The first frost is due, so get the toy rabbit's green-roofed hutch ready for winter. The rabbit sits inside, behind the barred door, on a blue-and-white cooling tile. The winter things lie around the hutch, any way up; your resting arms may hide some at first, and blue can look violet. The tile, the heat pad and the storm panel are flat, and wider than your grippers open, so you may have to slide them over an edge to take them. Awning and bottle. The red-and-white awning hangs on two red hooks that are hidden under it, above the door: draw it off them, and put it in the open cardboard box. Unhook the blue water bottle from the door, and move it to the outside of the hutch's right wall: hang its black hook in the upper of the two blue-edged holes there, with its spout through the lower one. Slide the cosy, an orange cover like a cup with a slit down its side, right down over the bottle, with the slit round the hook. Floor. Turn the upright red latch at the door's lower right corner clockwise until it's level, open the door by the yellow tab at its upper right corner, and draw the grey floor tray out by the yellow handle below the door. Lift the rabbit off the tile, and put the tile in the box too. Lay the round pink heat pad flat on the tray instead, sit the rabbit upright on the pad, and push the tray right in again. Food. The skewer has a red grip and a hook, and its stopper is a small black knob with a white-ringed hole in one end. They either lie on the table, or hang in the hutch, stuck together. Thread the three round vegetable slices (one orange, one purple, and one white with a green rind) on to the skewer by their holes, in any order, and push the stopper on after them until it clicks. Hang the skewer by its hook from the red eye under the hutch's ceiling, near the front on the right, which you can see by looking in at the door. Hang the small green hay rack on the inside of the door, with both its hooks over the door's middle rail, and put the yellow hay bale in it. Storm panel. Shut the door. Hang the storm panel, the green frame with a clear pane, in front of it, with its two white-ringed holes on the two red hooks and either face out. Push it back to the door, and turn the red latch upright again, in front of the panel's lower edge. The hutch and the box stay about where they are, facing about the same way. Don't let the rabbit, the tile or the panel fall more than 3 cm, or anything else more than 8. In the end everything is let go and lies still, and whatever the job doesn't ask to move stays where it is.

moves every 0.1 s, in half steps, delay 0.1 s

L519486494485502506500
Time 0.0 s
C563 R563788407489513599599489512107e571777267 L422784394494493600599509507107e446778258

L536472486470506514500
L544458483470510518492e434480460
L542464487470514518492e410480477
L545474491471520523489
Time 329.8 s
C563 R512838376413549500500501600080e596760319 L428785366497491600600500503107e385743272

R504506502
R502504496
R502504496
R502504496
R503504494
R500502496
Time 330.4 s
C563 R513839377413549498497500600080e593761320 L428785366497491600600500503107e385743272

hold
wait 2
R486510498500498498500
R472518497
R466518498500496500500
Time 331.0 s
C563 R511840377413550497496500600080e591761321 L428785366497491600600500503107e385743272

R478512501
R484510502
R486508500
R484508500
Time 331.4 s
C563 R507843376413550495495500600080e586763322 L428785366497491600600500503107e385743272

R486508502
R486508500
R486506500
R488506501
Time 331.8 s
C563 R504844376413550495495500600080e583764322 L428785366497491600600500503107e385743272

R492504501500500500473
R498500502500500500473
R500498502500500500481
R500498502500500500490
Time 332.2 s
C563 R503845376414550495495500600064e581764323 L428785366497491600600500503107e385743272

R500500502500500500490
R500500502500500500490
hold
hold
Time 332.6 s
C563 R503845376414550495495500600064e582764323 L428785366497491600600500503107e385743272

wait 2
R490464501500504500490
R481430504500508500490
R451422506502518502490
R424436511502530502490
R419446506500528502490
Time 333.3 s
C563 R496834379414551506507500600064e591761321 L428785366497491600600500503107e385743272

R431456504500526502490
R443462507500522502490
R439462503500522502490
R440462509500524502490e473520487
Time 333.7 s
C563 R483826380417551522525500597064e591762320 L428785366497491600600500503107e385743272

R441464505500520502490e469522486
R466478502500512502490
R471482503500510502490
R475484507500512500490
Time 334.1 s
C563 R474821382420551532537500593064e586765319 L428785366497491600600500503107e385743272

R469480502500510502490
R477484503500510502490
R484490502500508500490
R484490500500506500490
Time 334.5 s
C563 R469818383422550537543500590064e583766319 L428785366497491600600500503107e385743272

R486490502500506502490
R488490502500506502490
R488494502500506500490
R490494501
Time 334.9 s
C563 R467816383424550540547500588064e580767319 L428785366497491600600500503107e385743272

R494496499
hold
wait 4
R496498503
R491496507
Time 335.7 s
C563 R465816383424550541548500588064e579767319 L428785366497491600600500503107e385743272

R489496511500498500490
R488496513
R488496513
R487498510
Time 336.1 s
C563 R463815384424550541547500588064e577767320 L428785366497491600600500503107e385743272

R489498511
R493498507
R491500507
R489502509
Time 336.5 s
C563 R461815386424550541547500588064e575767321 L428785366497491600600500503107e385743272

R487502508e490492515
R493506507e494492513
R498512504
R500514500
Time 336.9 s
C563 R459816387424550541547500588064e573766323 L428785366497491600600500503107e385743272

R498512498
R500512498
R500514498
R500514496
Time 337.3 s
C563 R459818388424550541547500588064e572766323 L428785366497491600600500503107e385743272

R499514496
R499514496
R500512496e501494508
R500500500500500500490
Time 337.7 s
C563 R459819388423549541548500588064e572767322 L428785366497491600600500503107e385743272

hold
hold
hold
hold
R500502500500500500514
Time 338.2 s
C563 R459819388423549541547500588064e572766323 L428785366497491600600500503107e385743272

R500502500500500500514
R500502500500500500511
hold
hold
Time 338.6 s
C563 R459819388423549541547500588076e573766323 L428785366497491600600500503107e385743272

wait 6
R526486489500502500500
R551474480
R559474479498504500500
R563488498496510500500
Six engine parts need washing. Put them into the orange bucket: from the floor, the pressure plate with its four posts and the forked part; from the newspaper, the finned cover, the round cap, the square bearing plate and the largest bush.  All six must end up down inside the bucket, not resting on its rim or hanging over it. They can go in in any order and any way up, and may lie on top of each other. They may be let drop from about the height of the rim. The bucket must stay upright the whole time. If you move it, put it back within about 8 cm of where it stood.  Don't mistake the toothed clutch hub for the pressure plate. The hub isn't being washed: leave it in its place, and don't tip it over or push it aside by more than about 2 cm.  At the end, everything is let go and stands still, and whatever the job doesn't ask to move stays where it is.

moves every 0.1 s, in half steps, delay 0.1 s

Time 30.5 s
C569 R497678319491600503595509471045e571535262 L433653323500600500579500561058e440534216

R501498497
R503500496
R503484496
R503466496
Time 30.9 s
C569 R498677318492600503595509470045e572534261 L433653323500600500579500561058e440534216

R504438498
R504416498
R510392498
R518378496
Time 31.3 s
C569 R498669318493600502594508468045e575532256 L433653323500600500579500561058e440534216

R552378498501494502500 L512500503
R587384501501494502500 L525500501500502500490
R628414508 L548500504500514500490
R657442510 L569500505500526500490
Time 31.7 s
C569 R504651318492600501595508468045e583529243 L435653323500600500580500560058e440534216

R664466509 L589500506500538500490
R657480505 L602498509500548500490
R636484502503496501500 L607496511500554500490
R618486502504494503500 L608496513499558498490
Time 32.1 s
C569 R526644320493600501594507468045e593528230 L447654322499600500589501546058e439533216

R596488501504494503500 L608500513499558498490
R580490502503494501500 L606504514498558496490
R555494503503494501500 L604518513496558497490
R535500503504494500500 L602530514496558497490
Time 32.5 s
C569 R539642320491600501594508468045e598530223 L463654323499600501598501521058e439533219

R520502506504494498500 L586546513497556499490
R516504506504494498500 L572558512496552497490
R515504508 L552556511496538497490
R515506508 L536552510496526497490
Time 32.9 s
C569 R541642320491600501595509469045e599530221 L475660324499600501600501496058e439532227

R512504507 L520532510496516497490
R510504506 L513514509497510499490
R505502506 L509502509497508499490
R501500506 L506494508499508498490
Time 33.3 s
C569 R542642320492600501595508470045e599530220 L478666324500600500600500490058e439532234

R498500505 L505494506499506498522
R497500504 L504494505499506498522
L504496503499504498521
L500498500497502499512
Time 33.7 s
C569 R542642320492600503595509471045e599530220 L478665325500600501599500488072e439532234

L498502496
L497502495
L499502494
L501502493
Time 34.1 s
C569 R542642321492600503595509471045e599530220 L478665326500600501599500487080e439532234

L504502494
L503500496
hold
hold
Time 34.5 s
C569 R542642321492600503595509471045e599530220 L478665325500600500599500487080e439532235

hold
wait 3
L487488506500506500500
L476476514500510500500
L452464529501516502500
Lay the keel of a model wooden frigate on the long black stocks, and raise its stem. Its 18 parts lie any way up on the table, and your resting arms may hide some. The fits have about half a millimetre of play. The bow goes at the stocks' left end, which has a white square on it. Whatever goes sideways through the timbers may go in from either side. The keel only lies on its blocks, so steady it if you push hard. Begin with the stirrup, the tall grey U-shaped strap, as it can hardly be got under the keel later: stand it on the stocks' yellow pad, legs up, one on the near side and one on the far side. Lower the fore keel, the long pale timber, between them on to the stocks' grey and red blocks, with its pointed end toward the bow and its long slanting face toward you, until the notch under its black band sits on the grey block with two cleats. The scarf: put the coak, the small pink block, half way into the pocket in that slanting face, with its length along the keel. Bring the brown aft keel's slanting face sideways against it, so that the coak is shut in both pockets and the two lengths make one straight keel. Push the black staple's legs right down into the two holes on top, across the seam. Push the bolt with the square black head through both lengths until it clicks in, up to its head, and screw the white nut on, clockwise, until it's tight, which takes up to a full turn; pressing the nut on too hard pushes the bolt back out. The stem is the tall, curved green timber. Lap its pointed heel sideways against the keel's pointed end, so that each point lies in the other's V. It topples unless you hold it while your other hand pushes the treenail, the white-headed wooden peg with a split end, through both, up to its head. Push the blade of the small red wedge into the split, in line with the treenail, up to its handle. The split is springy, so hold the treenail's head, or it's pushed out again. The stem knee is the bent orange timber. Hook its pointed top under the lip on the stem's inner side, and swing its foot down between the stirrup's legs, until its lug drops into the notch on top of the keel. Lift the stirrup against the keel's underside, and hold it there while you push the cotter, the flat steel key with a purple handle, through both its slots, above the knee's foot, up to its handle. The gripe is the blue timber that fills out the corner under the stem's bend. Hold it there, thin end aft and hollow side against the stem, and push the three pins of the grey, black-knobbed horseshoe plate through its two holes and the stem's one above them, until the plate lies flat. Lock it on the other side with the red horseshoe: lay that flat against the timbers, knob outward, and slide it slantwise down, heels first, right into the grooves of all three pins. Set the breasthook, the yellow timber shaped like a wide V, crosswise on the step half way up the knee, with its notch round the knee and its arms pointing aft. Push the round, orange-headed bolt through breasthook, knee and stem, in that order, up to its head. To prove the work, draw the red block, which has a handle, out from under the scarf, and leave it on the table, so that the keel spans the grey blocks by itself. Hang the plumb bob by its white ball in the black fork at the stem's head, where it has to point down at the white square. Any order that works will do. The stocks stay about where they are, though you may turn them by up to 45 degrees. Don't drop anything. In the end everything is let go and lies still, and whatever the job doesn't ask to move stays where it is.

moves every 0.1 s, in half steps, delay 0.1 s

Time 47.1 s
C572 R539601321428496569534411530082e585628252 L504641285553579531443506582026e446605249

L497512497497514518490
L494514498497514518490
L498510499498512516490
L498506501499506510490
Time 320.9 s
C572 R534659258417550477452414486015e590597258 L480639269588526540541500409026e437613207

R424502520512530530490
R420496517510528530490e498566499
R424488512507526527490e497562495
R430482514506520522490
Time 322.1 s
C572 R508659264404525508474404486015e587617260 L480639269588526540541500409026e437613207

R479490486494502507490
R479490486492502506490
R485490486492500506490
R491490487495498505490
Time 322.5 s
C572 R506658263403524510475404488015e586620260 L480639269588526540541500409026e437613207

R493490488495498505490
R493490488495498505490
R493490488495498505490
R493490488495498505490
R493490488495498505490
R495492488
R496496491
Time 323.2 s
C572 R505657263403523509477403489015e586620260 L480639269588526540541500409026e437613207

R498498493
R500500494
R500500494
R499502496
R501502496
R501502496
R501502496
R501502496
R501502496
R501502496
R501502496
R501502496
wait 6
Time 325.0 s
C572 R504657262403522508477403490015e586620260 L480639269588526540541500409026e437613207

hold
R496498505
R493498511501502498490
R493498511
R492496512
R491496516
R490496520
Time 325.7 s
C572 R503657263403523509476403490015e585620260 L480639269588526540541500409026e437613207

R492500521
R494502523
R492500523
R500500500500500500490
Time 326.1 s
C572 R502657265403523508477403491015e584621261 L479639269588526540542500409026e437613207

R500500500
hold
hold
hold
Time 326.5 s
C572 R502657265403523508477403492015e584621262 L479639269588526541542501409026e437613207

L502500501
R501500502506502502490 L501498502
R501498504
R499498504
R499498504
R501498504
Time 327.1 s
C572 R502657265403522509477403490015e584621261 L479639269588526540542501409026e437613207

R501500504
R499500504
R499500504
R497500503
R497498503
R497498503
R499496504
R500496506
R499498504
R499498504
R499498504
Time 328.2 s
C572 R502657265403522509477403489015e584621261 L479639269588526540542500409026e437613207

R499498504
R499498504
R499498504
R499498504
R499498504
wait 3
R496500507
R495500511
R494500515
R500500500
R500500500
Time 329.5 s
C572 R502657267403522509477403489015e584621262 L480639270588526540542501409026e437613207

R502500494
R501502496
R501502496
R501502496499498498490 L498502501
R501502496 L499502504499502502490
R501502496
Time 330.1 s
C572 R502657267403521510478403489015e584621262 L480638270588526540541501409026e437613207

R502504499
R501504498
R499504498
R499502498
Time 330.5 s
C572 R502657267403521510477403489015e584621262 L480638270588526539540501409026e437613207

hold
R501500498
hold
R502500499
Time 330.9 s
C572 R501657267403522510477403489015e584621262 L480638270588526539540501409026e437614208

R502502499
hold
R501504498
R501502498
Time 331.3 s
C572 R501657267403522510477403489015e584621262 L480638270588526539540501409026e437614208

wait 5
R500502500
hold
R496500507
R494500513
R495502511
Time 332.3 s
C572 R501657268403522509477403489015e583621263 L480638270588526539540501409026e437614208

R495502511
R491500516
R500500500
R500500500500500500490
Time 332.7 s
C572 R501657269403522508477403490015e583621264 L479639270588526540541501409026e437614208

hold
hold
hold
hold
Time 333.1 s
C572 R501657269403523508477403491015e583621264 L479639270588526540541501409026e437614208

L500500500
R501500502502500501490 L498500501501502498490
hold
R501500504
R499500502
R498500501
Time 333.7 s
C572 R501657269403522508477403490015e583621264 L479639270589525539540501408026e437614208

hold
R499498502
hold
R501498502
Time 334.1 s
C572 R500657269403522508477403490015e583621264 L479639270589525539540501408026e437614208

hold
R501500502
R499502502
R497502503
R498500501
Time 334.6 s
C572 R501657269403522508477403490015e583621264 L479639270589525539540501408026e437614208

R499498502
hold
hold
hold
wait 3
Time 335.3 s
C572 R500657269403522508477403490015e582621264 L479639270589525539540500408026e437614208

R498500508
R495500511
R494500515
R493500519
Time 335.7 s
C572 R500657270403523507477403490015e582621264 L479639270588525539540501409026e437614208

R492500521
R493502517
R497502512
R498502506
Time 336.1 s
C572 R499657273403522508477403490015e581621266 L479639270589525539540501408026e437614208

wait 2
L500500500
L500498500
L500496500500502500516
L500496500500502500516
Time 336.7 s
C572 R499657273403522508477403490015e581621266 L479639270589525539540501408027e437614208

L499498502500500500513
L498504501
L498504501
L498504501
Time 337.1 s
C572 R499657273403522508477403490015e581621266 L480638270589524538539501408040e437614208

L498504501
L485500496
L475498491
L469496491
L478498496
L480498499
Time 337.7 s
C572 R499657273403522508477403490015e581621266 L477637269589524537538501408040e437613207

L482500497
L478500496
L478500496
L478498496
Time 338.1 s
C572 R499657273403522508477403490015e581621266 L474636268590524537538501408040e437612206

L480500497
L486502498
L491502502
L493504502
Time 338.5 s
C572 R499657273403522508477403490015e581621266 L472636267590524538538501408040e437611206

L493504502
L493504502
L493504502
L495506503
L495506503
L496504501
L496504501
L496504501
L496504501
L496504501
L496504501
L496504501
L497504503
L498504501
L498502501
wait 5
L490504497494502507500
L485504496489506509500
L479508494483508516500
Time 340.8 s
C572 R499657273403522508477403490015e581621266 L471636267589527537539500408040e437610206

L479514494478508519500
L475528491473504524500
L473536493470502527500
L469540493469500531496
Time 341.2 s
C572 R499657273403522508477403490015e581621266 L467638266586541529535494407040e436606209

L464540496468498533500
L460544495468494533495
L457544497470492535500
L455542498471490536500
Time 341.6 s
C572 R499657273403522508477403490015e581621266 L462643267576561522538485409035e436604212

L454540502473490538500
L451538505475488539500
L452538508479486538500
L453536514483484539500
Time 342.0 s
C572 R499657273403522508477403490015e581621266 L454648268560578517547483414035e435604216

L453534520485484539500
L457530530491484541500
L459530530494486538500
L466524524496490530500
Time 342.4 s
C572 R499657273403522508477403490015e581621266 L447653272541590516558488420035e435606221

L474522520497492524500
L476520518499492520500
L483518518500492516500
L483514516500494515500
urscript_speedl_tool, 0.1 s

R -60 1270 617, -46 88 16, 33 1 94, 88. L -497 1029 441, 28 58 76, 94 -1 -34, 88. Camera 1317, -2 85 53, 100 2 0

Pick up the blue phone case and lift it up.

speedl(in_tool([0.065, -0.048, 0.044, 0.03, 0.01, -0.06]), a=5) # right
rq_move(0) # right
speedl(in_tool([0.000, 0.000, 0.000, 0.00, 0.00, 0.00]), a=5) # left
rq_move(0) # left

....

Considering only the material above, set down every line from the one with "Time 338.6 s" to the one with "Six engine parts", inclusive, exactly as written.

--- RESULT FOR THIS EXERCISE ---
Time 338.6 s
C563 R459819388423549541547500588076e573766323 L428785366497491600600500503107e385743272

wait 6
R526486489500502500500
R551474480
R559474479498504500500
R563488498496510500500
Six engine parts need washing. Put them into the orange bucket: from the floor, the pressure plate with its four posts and the forked part; from the newspaper, the finned cover, the round cap, the square bearing plate and the largest bush.  All six must end up down inside the bucket, not resting on its rim or hanging over it. They can go in in any order and any way up, and may lie on top of each other. They may be let drop from about the height of the rim. The bucket must stay upright the whole time. If you move it, put it back within about 8 cm of where it stood.  Don't mistake the toothed clutch hub for the pressure plate. The hub isn't being washed: leave it in its place, and don't tip it over or push it aside by more than about 2 cm.  At the end, everything is let go and stands still, and whatever the job doesn't ask to move stays where it is.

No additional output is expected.